On the basis of the facts adduced by plaintiffs, defendants' motion to dismiss *429 must be granted. The purpose of the Delaware Optometry Law is to afford protection for the public and no showing has been made that defendants' activities in fitting contact lenses in any way constitute a public nuisance. In view of this holding, defendants' other defenses of unclean hands, the nature of the injury or damage suffered by plaintiffs, the alleged control of defendants' activities by physicians, absence of an indispensable party in the case against the defendant, Kuhwald, and whether a prima facie case of statutory violation has been established against such defendant, need not be considered.

Order on notice.

NOTES

[1] The individual plaintiffs are optometrists and the purpose of the corporate plaintiff is to promote the interests of its member optometrists. Defendants are opticians who purport merely to fill the prescriptions of ophthalmologists. These three callings have been recently defined as follows: "An ophthalmologist is a duly licensed physician who specializes in the care of the eyes. An optometrist examines eyes for refractive error, recognizes (but does not treat) diseases of the eye, and fills prescriptions for eyeglasses. The optician is an artisan qualified to grind lenses, fill prescriptions, and fit frames." Williamson v. Lee Optical Co., 348 U.S. 483, 75 S. Ct. 461, 463, 99 L. Ed. 563.

[2] Title 24 is entitled "Professions and Occupations" and consists of 17 chapters regulating that number of callings.

[3] Sec. 2101(a) (3) includes in the definition of acts of optometry: "The prescribing and application of * * * contact lenses * * *."

[4] Sec. 342 of Title 10 Del.C. provides: "The Court of Chancery shall not have jurisdiction to determine any matter wherein sufficient remedy may be had by common law, or statute, before any other court or jurisdiction of this State."

[5] In cases where injunctive relief has been granted to plaintiff optometrists there is often a blurring of the actual basis for the relief granted, the courts speaking not only of a professional property right, but also of the element of public nuisance in the commercialized practice of optometry by department stores and other business corporations, Neill v. Chaby, 86 Pa.Dist. & Co.R. 457. In Pennsylvania, the nuisance element has been stressed in suits by members of a variety of professions, Boggs v. Werner, 372 Pa. 312, 94 A.2d 50.

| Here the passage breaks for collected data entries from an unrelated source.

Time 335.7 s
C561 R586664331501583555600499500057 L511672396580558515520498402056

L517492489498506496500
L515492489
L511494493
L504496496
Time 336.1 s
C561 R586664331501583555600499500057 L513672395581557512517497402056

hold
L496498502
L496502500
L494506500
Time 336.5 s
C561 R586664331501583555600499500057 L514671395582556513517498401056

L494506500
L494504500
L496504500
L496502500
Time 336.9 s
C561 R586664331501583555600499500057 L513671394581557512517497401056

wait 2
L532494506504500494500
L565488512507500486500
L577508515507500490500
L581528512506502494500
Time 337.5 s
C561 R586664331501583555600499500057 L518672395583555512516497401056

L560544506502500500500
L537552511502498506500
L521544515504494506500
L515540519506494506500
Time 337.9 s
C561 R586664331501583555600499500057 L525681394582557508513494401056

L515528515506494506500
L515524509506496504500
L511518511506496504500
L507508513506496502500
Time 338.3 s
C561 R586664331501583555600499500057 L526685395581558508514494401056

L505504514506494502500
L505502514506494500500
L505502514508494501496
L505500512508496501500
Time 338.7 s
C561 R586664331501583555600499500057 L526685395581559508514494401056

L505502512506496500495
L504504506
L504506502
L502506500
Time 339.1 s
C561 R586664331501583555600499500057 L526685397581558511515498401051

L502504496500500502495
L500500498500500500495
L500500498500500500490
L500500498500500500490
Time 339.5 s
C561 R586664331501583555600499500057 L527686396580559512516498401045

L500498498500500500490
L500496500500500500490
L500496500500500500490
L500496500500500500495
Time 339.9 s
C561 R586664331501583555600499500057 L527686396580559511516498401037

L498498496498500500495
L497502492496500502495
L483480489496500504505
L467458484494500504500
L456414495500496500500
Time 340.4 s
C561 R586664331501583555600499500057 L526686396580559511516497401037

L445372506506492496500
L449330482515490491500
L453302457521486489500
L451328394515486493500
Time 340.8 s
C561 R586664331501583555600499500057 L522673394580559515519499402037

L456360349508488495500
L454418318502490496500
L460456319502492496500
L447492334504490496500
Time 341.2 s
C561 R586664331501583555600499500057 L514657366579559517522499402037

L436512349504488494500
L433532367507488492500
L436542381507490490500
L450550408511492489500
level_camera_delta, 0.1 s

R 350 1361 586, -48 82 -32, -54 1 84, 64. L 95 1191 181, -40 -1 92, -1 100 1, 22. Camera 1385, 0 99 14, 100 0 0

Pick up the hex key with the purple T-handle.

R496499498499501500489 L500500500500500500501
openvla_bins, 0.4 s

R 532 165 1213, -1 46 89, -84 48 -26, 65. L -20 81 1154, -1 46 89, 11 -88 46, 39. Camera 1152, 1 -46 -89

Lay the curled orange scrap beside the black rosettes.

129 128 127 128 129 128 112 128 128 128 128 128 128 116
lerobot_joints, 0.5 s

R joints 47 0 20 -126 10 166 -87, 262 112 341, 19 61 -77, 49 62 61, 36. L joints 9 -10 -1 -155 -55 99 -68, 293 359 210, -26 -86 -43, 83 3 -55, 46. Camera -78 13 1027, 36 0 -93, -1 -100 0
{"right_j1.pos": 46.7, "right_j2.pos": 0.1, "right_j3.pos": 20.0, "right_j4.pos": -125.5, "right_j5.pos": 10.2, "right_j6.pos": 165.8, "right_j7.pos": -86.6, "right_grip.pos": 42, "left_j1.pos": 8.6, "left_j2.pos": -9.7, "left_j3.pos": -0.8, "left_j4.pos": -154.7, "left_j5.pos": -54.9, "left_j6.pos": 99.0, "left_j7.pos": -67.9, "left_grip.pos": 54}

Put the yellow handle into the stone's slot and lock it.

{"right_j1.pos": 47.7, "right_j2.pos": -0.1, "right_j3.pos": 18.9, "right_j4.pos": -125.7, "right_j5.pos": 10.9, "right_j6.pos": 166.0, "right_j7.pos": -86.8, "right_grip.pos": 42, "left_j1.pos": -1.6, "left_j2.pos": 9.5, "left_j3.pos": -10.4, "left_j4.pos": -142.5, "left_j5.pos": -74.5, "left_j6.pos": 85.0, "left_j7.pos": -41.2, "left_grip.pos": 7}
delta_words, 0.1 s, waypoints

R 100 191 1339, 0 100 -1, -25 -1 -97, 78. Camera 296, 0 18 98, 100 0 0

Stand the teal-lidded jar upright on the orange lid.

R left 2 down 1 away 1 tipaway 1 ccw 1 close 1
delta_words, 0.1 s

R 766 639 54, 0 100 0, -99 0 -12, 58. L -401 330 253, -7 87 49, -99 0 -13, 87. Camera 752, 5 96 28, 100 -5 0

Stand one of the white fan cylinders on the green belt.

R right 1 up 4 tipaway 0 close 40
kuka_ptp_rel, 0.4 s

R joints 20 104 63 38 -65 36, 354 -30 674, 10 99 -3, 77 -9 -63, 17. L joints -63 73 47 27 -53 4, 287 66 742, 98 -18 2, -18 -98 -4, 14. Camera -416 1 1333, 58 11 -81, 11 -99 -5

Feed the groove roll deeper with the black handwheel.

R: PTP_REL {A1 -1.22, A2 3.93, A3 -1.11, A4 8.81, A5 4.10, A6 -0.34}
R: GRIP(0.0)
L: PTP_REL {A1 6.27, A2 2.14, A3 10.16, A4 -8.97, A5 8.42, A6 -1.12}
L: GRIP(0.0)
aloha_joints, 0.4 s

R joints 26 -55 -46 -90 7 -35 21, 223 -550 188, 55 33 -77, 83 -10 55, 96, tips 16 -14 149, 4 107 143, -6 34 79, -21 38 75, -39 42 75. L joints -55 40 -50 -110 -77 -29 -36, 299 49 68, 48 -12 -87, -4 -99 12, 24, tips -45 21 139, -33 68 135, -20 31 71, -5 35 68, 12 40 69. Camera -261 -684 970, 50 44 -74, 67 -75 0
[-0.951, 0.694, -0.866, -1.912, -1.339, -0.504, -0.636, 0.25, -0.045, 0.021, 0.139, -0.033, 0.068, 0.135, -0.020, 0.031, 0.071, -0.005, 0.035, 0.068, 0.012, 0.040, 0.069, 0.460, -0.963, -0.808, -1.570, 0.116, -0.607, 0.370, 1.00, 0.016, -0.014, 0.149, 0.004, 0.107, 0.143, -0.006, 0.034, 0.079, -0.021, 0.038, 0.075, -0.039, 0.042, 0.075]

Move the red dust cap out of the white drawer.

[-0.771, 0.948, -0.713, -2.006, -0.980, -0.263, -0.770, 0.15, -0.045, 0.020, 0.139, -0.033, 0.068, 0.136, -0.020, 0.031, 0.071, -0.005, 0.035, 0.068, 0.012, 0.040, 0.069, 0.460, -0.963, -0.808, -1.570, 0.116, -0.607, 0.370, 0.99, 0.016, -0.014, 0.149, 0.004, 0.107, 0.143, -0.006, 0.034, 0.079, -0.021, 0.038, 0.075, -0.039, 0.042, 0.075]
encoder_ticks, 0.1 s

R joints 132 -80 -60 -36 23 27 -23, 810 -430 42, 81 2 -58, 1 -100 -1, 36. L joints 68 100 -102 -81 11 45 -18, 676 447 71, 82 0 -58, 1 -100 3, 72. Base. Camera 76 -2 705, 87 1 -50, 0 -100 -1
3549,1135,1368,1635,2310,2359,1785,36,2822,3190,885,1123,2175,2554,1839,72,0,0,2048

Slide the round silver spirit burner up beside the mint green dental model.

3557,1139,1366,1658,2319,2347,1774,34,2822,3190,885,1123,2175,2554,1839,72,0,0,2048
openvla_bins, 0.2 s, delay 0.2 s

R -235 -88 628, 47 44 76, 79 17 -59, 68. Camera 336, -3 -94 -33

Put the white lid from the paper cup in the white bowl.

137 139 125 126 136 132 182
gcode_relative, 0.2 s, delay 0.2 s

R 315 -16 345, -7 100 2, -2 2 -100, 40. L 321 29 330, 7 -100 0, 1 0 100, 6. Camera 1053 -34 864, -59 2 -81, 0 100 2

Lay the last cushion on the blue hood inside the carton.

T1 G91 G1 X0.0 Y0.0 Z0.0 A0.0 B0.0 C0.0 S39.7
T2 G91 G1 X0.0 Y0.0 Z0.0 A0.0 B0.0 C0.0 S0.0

[6] Conversely equity should not interfere by injunction with the enforcement of criminal laws, Economy Cleaners, Inc., v. Green, 21 Del. Ch. 170, 184 A. 225. There is no criminal action pending against defendants under Chapter 21 nor have plaintiffs sought to have such instituted.

[7] Mrs. DeLellis, an employee of the Brandywine Investigative Agency, was hired to undergo contact lens fittings in order to develop proof in support of plaintiffs' case. Defendants were unaware of each other's simultaneous activities in regards to Mrs. DeLellis.

[8] The only Delaware cases which consider the subject of unfair competition have to do with trade marks, trade names and the Fair Trade Law, Chapter 19, Title 6, Del.C. There is no evidence that defendants profess to be licensed optometrists.

[9] Lawyers are generally considered to be entitled to injunctive relief against unauthorized practice of law, however, in the case of Wollitzer v. National Title Guaranty Co., 148 Misc. 529, 266 N.Y.S. 184, affirmed 241 A.D. 757, 270 N.Y.S. 968, it was held that attorneys in the absence of a showing of special injury or damage have no common law right to ask that illegal practice be enjoined. Apparently by statute alternative remedies including injunctive relief after request of the Attorney General are now available to lawyers against unauthorized practice, In re New York County Lawyers Ass'n, 273 A.D. 524, 78 N.Y.S.2d 209, 9 A.L.R. 2d 787.

[10] The other four are concerned with the mere licensing of the following occupations: Deadly Weapons Dealers, Detective (Private), Hotels, Restaurants, and Places of Entertainment, and Pawn brokers and Junk Dealers.